Year of the Dragon–1484

 Men had set a death kinjiru that forbade women to set foot on the sacred ground. Yet for the past eight years, Tomiko Hino crept in secret beneath the grandfather cryptomeria, the giant evergreens that covered the sloping sides of Mount Haguro.

Each spring, when the dance of the dawn goddess lured Amaterasu back from winter exile, Tomiko’s family made their pilgrimage to the smallest of the three Brother Mountains. It was Haguro where the shrine dedicated to the three gods of the mountains perched on its summit. This was the place and the time when Tomiko crept away from the other women and made her clandestine journey into the forest.

Through the dense branches that grew high above her head, shifting sunlight filtered down through the morning fog. She closed her eyes hoping to hear what the gods would tell her. All the times before, they spoke through whispers in the wind or through the chilled dampness that kissed her cheeks. But this morning they spoke through sharp, crisp snaps and pops in the crack of high branches. The sounds echoed against the whirring wing-beats of a crane in flight.

Elegant neck extended, the white bird, with black-tipped feathers, soared from the enclosure of trees toward the green canopy high above Tomiko’s head. The bird’s voice quavered like a haunting trumpet of protest. But at what was it complaining?

Near the tree where the crane took flight, Tomiko spied a Raven perched on a lower branch. Its ebony feathers glistened like emeralds in the early morning light, as if jewels shined beneath the dark pinions.

Tomiko smiled, pretending the sassy black bird could actually understand her words. She said, “Did you frighten the crane?”

Head cocked to one side, the Raven waited. Its shrewd eyes seemed to watch her. The next instant, the brute flew at her face. The tip end of one wing flicked her nose as it soared by, sending a shock wave of astonishment that rolled down her spine to quake in the pit of her stomach.

She threw up her hands, beating wildly at the Raven’s sharp beak that snapped close to her ear. Then in a swooping motion, the black bird doubled back, diving straight for her again, but this time, it grabbed onto the narrow slope of her shoulder.

Startled more than frightened, Tomiko shrank away. Fingers splayed, she shoved at the beast’s clinging claws, while the peppery scent of pine needles filled her mouth and nose, irritating her eyes.

When the Raven refused to budge, Tomiko trembled with expectation. Breath held, she waited for its sharp talons to rip into her flesh.

Her words wrapped around a suppressed scream that scraped its way up her throat. “Wha-what, who, who are you?”

Her voice squeaked. Are you an emissary to the gods?”

The Raven leaned its head close to her face as if to stare directly into her soul. Its almond-shaped eye, the color of green jade, appeared more human than fowl giving the terrifying impression of someone trapped inside the bird’s black-feathered body.

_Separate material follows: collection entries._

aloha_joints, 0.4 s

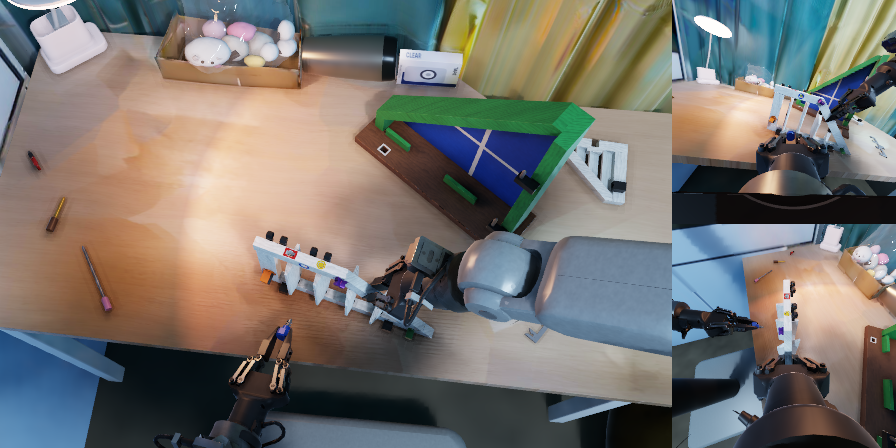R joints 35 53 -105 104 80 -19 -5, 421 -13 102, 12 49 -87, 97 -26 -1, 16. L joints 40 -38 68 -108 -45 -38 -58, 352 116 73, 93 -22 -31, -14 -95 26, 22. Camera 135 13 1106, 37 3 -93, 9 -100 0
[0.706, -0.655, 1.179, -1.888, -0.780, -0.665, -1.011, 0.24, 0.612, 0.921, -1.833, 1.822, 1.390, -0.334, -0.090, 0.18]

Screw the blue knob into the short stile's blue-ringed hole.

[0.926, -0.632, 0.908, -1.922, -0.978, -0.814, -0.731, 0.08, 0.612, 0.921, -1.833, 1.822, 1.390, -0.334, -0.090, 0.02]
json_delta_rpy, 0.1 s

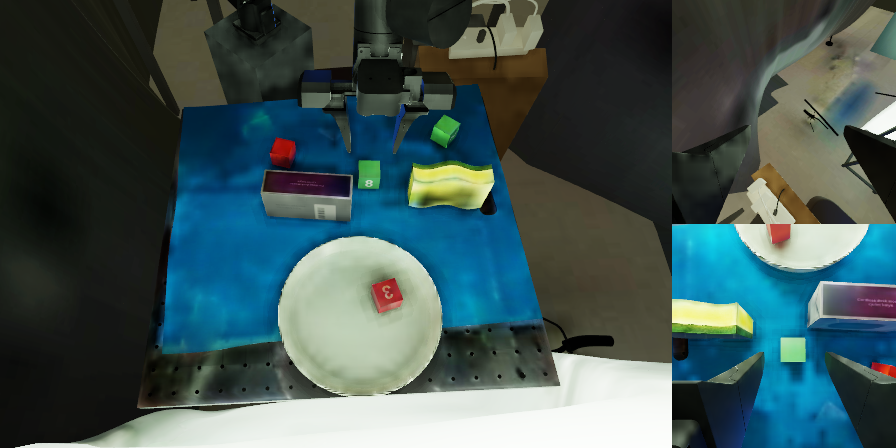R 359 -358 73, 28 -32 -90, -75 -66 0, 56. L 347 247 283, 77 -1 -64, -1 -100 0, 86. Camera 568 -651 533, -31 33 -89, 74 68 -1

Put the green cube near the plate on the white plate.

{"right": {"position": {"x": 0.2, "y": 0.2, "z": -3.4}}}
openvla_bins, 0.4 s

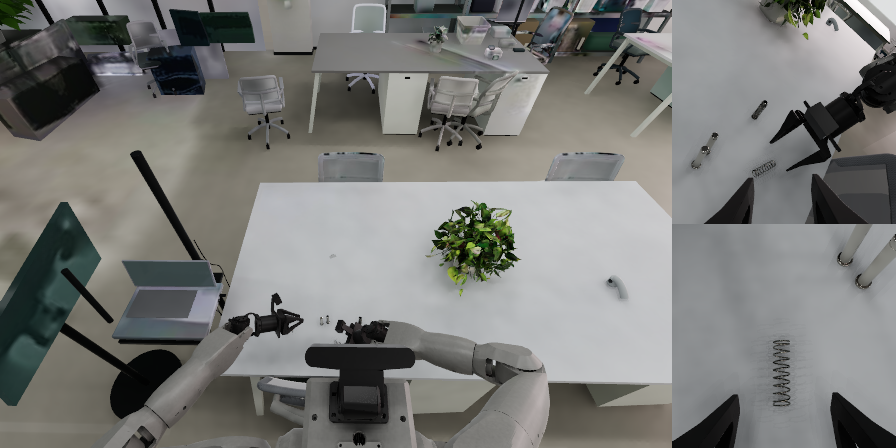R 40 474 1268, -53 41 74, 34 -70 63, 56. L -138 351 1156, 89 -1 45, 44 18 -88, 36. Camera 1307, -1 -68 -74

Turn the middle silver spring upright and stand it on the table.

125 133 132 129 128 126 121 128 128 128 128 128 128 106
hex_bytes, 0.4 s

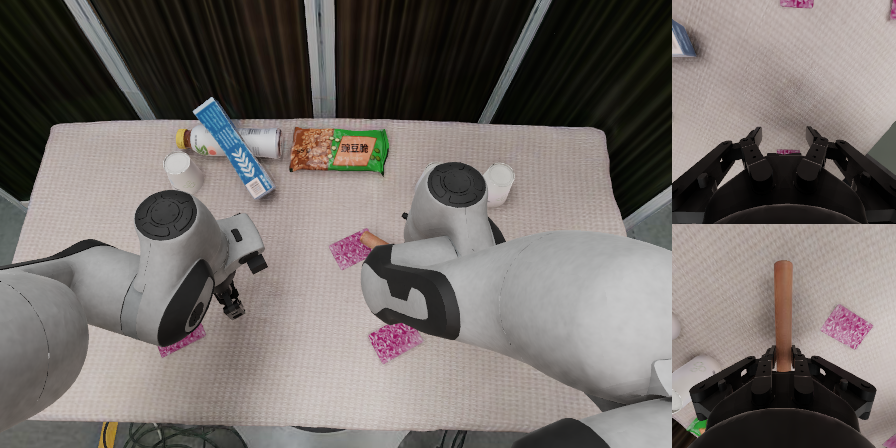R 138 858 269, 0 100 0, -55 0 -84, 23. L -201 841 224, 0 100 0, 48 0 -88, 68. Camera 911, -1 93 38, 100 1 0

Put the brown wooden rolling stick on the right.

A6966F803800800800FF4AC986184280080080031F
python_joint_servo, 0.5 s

What a horrible image. Tomiko shivered, wanting desperately to scream. Only her fear of discovery by the men who climbed to the summit each day kept her silent.

Then just as suddenly as it had landed on her shoulder, the Raven lifted into the air, its earthy scent blowing into Tomiko’s face. A short distance away, the bird landed on the forest floor.

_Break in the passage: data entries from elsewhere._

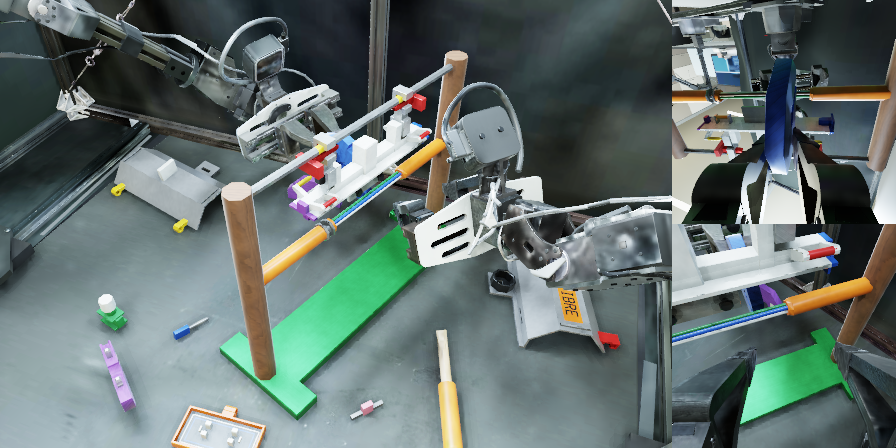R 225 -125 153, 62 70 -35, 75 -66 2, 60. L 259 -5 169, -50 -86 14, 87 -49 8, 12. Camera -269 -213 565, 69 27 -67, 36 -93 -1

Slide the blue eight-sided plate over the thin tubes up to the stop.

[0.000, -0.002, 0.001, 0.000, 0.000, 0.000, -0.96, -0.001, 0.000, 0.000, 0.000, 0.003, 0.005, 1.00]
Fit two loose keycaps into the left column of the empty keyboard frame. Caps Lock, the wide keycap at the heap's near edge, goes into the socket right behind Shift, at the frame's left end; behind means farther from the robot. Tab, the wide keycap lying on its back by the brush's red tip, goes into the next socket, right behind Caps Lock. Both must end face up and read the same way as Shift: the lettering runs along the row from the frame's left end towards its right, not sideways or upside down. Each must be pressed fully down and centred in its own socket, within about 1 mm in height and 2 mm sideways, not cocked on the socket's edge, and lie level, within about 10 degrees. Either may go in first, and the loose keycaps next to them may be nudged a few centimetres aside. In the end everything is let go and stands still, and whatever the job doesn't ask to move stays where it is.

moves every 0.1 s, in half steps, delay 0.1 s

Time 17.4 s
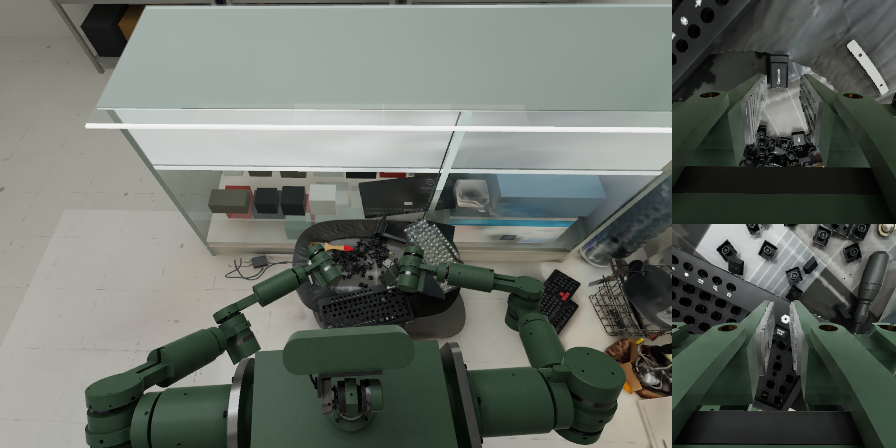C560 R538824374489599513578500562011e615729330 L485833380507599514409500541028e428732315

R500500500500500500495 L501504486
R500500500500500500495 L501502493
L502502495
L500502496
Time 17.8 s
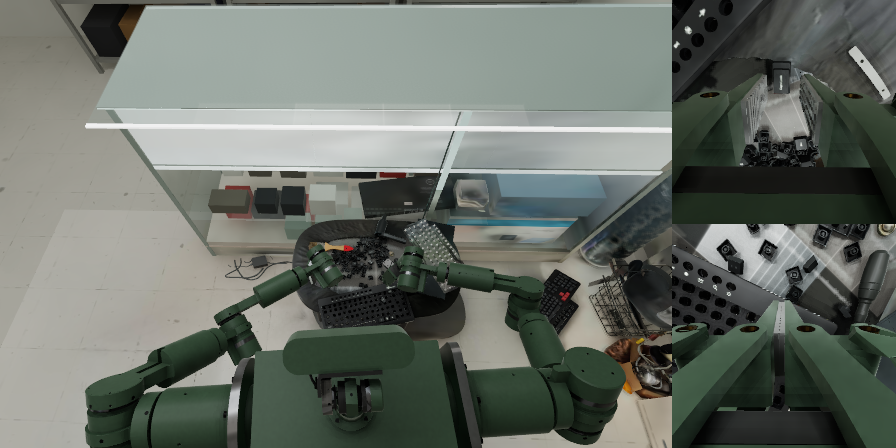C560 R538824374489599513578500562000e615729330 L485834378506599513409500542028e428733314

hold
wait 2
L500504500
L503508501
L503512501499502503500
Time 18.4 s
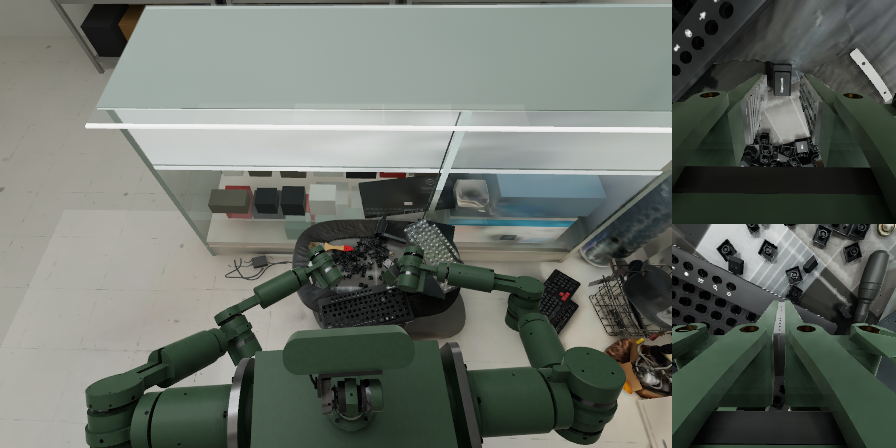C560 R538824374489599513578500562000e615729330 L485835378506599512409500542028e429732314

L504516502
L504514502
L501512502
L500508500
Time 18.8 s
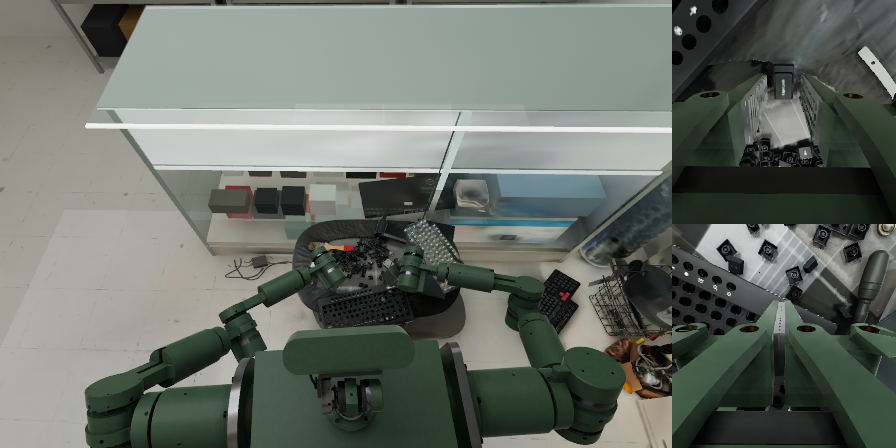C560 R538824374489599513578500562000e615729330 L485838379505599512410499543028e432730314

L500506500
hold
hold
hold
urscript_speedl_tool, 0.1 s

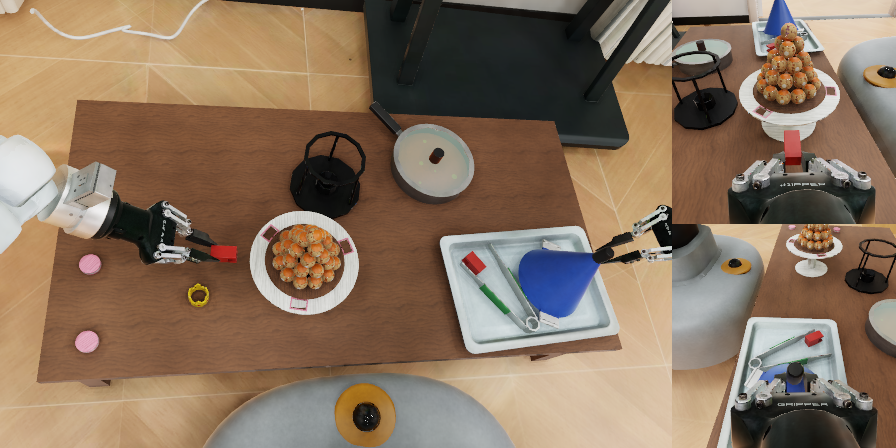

Amidst a clamor of loud squawking, erupting from the fiend’s throat, a greenish cloud formed around the Raven’s claws. The mist seemed to come from nowhere. In a matter of moments, it shifted and settled like vapors from a shaman’s spell cast in the purple dawn. Tomiko stood trembling from head-to-toe. Puffs of panic escaped with her breath while she waited, too astonished to speak or move.

Slowly the mist cleared, evaporating into thin air. In place of the Raven, a man-like creature stood instead. A circle of gold lay atop the man thing’s black hair, feathered across elfish-point ears. Its hair, like the Raven’s feathers, was flecked with glistening emerald lights. Its jewel-green eyes sparkled with mischief. A beak-shaped nose stretched above a smirk that pulled its lips upward.

Blue-black wings, with crimson tips, folded against broad shoulders. Muscled arms lay crisscrossed against the creature’s chest. Equally robust legs stretched from a human torso ending in bare claw-like feet.

Tomiko trembled. Her teeth chattered together.

In the safety of Tsuruoka Castle, her home by the Sea of Japan, Auntie had told tales of demons and mountain goblins such as this one. At the mention of the roguish imps, she had shivered with delight. Now as she faced this creature, clearly not of the world that she had known thus far, she was both exhilarated and terrified all in one breathless moment.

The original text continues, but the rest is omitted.